REITs: Finding Gems Amid the Rubble
After a terrible 2008, real estate investment trusts are having an awful 2009. A seemingly unending stream of bad news from struggling mall operator General Growth Properties (GGP) and dividend reductions from a host of other REITs have battered share prices.
That across-the-board carnage is creating some undervalued bargains, fund managers say. They're snapping up shares in some of the more specialized trusts they expect can weather tough economic times, including Public Storage (PSA), Ventas (VTR), and Alexandria Real Estate Equities (ARE).
Jay Leupp, manager of the Grubb & Ellis AGA Realty Income Fund (GBEIX), sees some timely bargains. Leupp, who was a REIT equity analyst on Wall Street for 12 years before switching to the investing side in 2006, is buying selected REIT stocks and preferred issues paying yields of more than 10%. "It's a great time to be highly selective in some of the best names in the sector," Leupp says.
The Allure of Health Care
REITs that own rental apartments are one area of interest. Leupp's funds have bought BRE Properties' (BRE) C-series of preferred shares, yielding 12%, and Associated Estates Realty's (AEC) B-series, yielding over 15%. The apartment business "isn't recession-proof—I don't think anything is—but it's certainly recession-resistant," he says.
The health-care business also tends to remain strong in weak economic times, supporting the value of REITs that own health-care facilities. Shares of Ventas, which owns nursing homes, medical practice offices, and assisted living facilities, are deeply undervalued and yield about 9%, says Robert Gadsden, manager of the Alpine Realty Income & Growth Fund (AIGYX). Leupp's fund bought shares of Alexandria Real Estate Equities, which owns pharmaceutical and bioscience laboratory space.
Another favorite of both managers is common and preferred shares of Public Storage, the leading owner of storage warehouses. The company's strong cash flow is more than three times the amount it needs to cover fixed charges, Leupp notes. "They've got the strongest balance sheet," Leupp says. "They're the gold standard of the entire REIT space."
Alas, REITs don't buy gold; if they did, their overall performance might not have been so crummy. The price of the SPDR Dow Jones Wilshire REIT exchange-traded fund (RWR), which tracks the value of 82 publicly-traded trusts, has dropped 36% this year, after slipping about 45% in 2008.
The latest blows came as General Growth, the second-largest mall operator, struggled to avoid bankruptcy. The company has already missed some debt payments and is trying to get its bondholders to agree to put off some of what they're owed. On Mar. 19, Moody's downgraded General Growth to C, its lowest rating above default. And the next day, Citigroup announced it had foreclosed on a mall in Louisiana due to a maturing mortgage General Growth didn't repay. Shares of General Growth, currently trading at less than a dollar, hit a high of more than $44 last May.

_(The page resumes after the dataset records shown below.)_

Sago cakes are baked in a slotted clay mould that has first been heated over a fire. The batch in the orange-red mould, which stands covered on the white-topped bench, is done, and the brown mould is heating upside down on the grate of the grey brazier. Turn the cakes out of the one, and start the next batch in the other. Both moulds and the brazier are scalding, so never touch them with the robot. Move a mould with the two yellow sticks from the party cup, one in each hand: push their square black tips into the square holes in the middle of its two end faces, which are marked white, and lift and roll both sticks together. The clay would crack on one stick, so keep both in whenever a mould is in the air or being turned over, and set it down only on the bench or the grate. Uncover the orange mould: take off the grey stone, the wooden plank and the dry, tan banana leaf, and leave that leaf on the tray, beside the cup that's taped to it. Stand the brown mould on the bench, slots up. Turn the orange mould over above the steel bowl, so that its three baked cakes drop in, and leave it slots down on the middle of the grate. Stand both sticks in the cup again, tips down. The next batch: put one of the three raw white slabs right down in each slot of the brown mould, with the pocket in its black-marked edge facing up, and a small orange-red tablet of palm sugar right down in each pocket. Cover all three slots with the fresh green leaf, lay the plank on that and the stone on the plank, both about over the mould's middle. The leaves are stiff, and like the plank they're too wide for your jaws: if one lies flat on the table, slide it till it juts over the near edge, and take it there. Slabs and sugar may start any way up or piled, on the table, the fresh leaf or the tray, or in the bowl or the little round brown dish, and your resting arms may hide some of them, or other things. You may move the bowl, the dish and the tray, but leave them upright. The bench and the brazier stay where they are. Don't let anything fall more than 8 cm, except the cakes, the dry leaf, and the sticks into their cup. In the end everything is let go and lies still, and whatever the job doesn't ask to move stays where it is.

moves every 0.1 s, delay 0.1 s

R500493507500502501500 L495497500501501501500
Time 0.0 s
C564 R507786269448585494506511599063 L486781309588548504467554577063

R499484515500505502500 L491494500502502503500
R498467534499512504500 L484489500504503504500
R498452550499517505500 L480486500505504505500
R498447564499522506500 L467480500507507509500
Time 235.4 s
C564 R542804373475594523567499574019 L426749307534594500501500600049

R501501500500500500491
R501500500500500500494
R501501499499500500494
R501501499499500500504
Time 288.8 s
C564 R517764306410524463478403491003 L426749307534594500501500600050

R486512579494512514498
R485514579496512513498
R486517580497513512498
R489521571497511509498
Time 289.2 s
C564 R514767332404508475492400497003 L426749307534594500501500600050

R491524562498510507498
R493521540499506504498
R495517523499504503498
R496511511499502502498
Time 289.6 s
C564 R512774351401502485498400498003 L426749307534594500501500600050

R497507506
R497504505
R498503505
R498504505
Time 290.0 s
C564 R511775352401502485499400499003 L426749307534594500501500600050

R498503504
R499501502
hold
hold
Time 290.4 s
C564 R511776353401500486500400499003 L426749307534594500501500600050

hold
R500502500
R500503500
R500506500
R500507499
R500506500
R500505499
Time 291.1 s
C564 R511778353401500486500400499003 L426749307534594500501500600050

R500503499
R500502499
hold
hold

Dividend cuts and substitutions have also kept the sector out of favor, since most investors own REITs for the income they produce. To maintain standing as a REIT, the trusts must pass along 90% of their earnings as dividends to shareholders. But last year, the Internal Revenue Service began allowing REITs to count dividends paid in the form of stock toward meeting the 90% payout test. That helps the REIT conserve cash but leaves investors with more shares and possibly higher taxes if they sell immediately.
More Paper Instead of Cash
Mall owner Simon Property Group (SPG) was the latest to announce a so-called pay-in-kind dividend strategy. The company said that despite a vote by shareholders, who overwhelmingly wanted cash, its upcoming 90¢-a-share dividend would consist of 10% cash and 90% stock.

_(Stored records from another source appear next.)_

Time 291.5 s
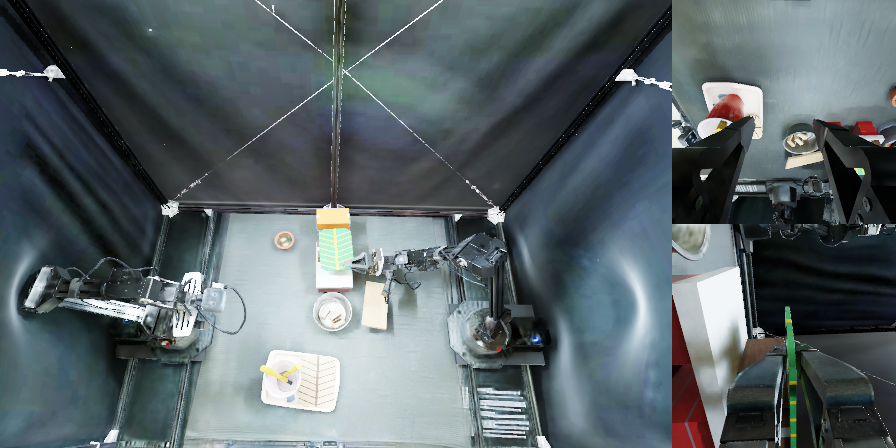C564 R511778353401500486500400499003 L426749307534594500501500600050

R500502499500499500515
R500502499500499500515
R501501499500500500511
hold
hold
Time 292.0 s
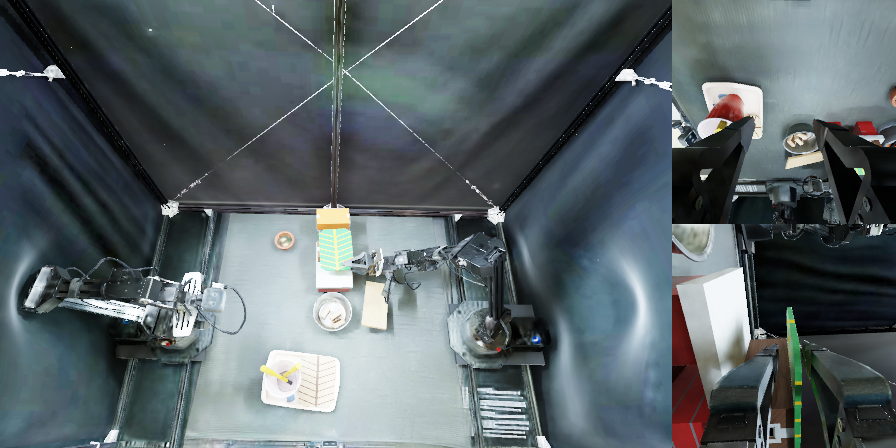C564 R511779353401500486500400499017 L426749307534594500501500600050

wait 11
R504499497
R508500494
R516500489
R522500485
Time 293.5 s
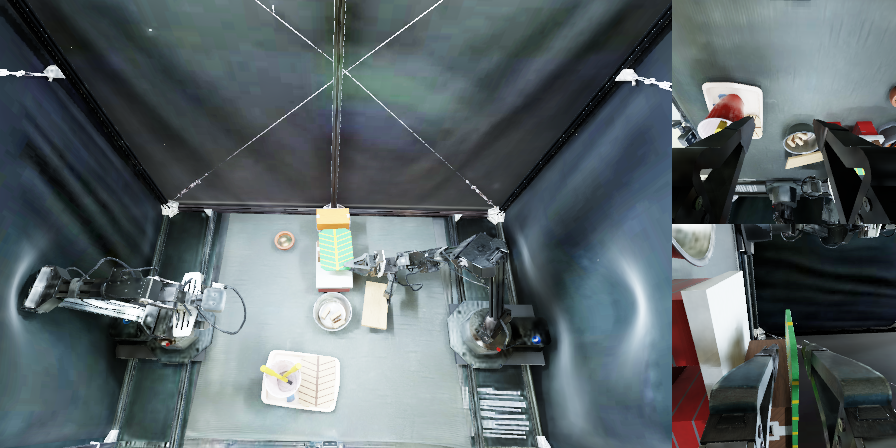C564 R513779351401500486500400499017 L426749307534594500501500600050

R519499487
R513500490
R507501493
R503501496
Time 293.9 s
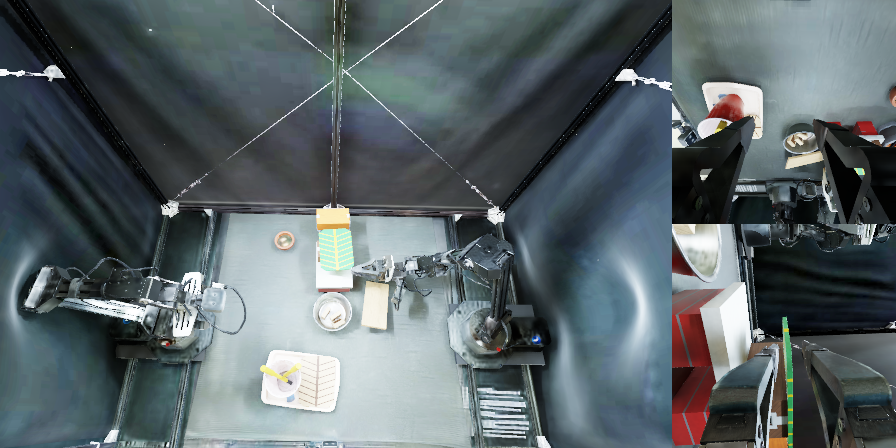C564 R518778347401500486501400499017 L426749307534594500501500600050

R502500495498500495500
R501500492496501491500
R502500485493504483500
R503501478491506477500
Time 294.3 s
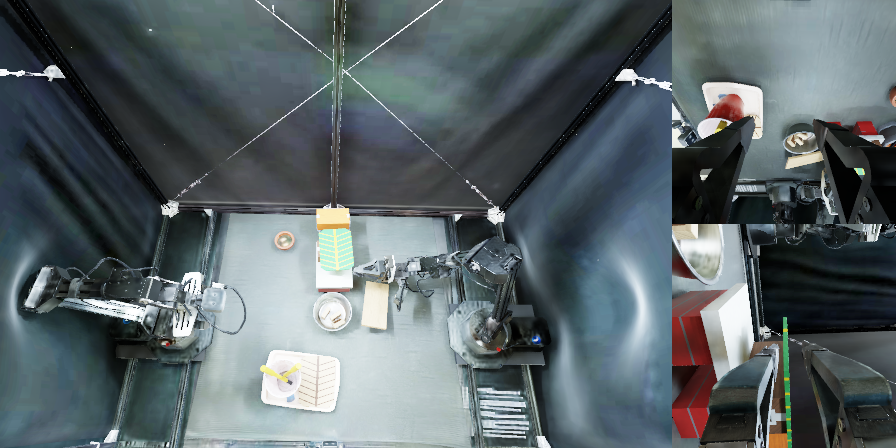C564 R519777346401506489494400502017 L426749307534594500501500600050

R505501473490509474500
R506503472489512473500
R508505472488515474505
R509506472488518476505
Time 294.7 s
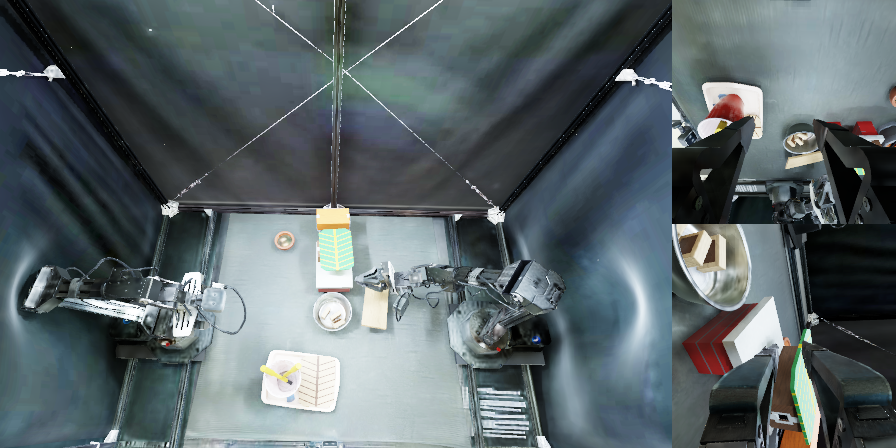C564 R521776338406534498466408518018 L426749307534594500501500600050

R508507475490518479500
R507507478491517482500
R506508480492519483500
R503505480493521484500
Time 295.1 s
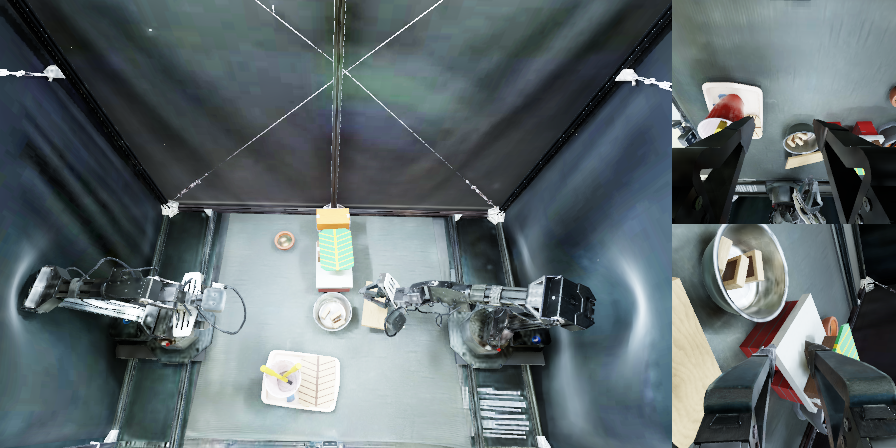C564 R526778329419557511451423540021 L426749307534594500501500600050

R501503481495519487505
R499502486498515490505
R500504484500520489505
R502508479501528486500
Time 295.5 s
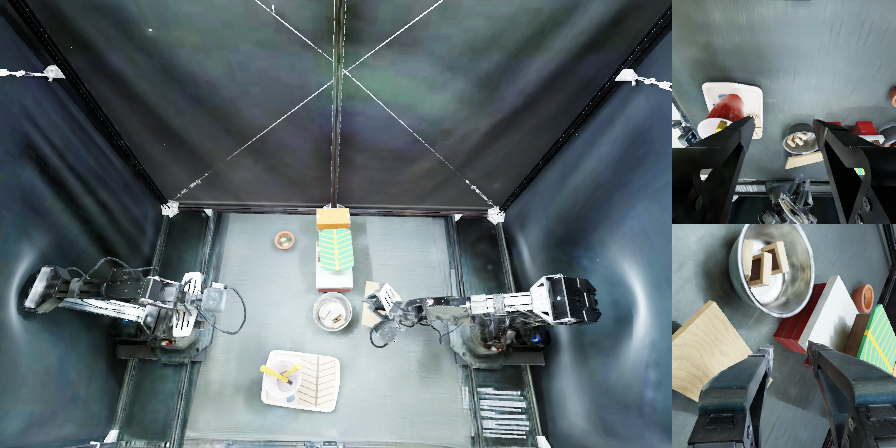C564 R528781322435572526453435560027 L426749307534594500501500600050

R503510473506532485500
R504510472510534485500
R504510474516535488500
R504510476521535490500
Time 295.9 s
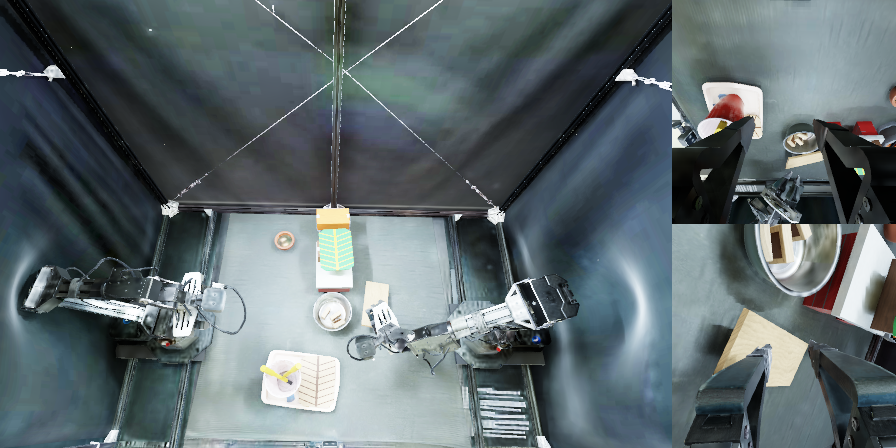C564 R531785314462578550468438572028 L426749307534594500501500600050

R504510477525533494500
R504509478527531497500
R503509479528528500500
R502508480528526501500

"For now, being fed a stock dividend may be even worse than an IOU, because all it represents in the short term is a tax liability with no cash," said the anonymous former Wall Street financier who writes the industry-watching REITWrecks blog in a recent posting. "Unfortunately, I can't imagine any capital-starved REIT not electing to take advantage of this revenue ruling (at least to some extent). Undoubtedly, this will further erode confidence in the sector and prolong the recovery in REITs."

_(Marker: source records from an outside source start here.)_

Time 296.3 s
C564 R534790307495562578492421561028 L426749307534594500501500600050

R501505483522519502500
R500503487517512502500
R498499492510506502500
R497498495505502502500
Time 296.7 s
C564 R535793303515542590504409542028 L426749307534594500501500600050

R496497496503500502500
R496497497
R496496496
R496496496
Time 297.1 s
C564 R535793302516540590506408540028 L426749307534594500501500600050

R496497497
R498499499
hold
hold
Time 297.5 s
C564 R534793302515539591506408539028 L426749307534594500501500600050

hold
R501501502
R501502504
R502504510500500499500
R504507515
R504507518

Malls have been one of the hardest-hit sectors, because of the drop in consumer spending and numerous retail chains closing stores. That has made it difficult for mall REITs to raise money to pay off maturing debt.
Gadsden says the downturn hasn't hit all mall operators equally, however. Simon Property, which was able to issue $650 million of new bonds on Mar. 20, has the cash on hand to pick up additional desirable locations from distressed competitors, he says. Still, it's only suitable for investors with a multiyear outlook: "You can make a lot of money over the longer term, but it's going to be tough sledding here for a couple of years."